Taylor was awarded a place at The Queen's College, Oxford to study mathematics in 1994. At Oxford, Taylor earned three blues for hockey, and three half blues for cricket. She also played for the college men's cricket team, which included Iain Sutcliffe, who later played over three hundred county cricket matches. During her time at Oxford, Taylor continued to play for Thames Valley, and scored her maiden century in the women's County Championship, scoring 109 runs against Lancashire and Cheshire in July 1996. Her highest score prior to that innings had been 37. The following year, having graduated from Oxford with a second-class honours degree, Taylor scored successive half-centuries for Thames Valley, reaching 97 against Sussex, 77 against Lancashire and Cheshire, and an unbeaten 62 against East Midlands. She had been making intermittent appearances for England at various age group levels for the previous five years, and in September 1997, she scored 85 for England Under-21s against the touring South African side. Even so, she was not included in the team for the 1997 Women's Cricket World Cup, but she was named as a non-travelling reserve, something that Taylor said "confirmed to me my breakthrough into the senior squad."

== International breakthrough ==
In April 1998, Taylor travelled to South Africa as part of the England Under-21 squad that competed in the women's Inter-Provincial Tournament, scoring two half-centuries in the competition. Her full international debut occurred later that year, during the fourth One Day International (ODI) between England and Australia. Playing as a specialist batsman, Taylor scored one run during a heavy defeat for England. Taylor finished the 1998 women's County Championship with two strong batting performances: she struck her second century, scoring 103 runs against West, followed by 65 runs against Surrey. Towards the end of the English season, she kept wicket for England in a match against England Under-21s, scoring an unbeaten 45 runs. She retained her place in the England squad for the series against the touring Indian team in 1999. England struggled in the series, and Taylor was one of a number of inexperienced players in the squad who "failed to seize their chance", according to the Wisden Cricketers' Almanack report. Taylor's highest score in the series was 12 runs, and she had batting averages of 11.00 in the ODIs, and 5.50 in the solitary Test match.

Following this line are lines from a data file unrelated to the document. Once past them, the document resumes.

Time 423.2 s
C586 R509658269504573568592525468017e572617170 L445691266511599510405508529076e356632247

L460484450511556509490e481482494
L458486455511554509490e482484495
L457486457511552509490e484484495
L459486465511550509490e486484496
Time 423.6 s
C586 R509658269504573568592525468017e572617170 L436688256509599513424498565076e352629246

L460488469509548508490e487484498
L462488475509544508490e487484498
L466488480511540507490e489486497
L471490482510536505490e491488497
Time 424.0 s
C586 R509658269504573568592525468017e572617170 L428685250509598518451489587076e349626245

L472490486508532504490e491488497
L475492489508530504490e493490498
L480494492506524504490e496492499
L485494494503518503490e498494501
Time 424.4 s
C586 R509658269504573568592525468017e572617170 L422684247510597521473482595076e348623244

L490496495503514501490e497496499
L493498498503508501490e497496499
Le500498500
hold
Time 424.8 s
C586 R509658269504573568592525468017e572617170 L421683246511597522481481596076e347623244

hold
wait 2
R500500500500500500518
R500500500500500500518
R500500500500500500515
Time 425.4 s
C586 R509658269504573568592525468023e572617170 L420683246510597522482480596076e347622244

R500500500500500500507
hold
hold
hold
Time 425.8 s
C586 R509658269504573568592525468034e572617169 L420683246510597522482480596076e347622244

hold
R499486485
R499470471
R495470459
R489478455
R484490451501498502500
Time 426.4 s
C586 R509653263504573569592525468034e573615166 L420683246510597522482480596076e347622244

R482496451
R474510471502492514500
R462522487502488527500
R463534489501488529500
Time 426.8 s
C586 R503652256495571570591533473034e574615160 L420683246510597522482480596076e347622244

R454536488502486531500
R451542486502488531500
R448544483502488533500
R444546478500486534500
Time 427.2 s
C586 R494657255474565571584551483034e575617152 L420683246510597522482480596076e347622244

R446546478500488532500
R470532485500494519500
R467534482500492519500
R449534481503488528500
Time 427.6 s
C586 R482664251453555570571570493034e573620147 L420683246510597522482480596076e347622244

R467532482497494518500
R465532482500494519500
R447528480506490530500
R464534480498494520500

During the subsequent English winter of 1999–2000, Taylor was part of the touring party that travelled to Australia and New Zealand for nine ODIs. The tour was a failure for the team: they lost all nine international matches, and their only win was a warm-up match against Wellington, in which Taylor scored 83 runs. She secured another half-century in the second ODI against New Zealand, scoring 56 runs after opening the innings. In a series in which England's batting was described as dismal, her half-century was one of only two in ODIs during the tour, and Wisden reported that giving Taylor an "overdue opportunity" was one saving grace of the trip. She struggled for runs in the series against the touring South Africans in 2000, aggregating 68 runs from five innings, as once again the English batting – particularly the top order – was criticised. After the conclusion of the series, Taylor struck a century in a county match, scoring 115 runs for Berkshire against Surrey.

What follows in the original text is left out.